Cantone di Vaud, Svizzera francese, 1903. A Ropraz, un villaggio opaco ed austero abbarbicato su contrafforti ricoperti di foreste di abeti muore Rosa Gilliéron, figlia di Emile, giudice di pace e deputato al Gran Consiglio. Qualche giorno dopo la sua tomba viene trovata aperta ed il corpo esposto, profanato. Come un morbo, nel paese e nell’intero cantone si diffonde la paura del mostro. Quando ad altri due cadaveri di giovani donne viene riservata la medesima sorte, il timore si tramuta in psicosi collettiva: diventa più che mai necessario scovare un colpevole, un capro espiatorio da dare in pasto al furore popolare. Si inizia a sospettare di chiunque, del ragazzo che un mattino ha accarezzato la vittima con uno sguardo, del ladruncolo sorpreso a rubare di notte in una stalla, del macellaio ambulante la cui destrezza con le lame si teme possa celare una colpa innominabile…

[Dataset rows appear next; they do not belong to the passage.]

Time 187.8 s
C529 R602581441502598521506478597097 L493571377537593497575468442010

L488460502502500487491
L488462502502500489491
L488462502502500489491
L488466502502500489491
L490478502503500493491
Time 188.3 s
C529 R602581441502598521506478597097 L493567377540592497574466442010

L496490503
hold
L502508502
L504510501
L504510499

Ispirandosi ad una vicenda realmente accaduta, ricostruita spulciando la stampa dell’epoca, Jacques Chessex restituisce, con uno stile essenziale e folgorante, la cronaca degli orrori commessi in questa terra di lupi e di abbandoni, attanagliata da ossessioni antiche e disertata da ogni pietà, offrendo al lettore un’immagine della Svizzera lontanissima dall’abusato cliché turistico della patria dell’ordine e della misurata serenità borghese: un mondo alpino arcaico e violento, dove i contadini nascondono in casa un’arma carica e, con il pretesto della caccia, custodiscono amorevolmente polvere da sparo, pallettoni, grosse trappole dai denti di ferro, lame affilate alla mola per falci. Nelle fattorie isolate ci si rinserra, il colpo in canna e l’anima vigile e famelica, a sorvegliare la notte popolata di spettri. In questo ridotto arcigno ed inospitale una ragazza avvenente, dal corpo flessuoso e procace, diventa una stella che magnetizza follie.

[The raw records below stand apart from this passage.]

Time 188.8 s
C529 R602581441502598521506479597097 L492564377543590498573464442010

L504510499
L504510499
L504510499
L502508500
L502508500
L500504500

Alle deliranti farneticazioni sulla bestia che, con la complicità dell’ombra, fruga vorace l’intimità delle fanciulle deturpando le loro membra, si mescola l’idea fissa della violenza sessuale ed espiatoria raggomitolata nella carne, il vecchio senso di colpa, generato da quattro secoli di rigore calvinista, dei corpi ad un tempo bramati e proibiti, profanati ed offerti al Demonio. Il fatto di sangue assume allora una morbosa connotazione erotica: scene di incesti, di suzione, d’incontenibile brama orgiastica si danno convegno in questo breve romanzo dal ritmo serrato che è un capolavoro di antropologia criminale.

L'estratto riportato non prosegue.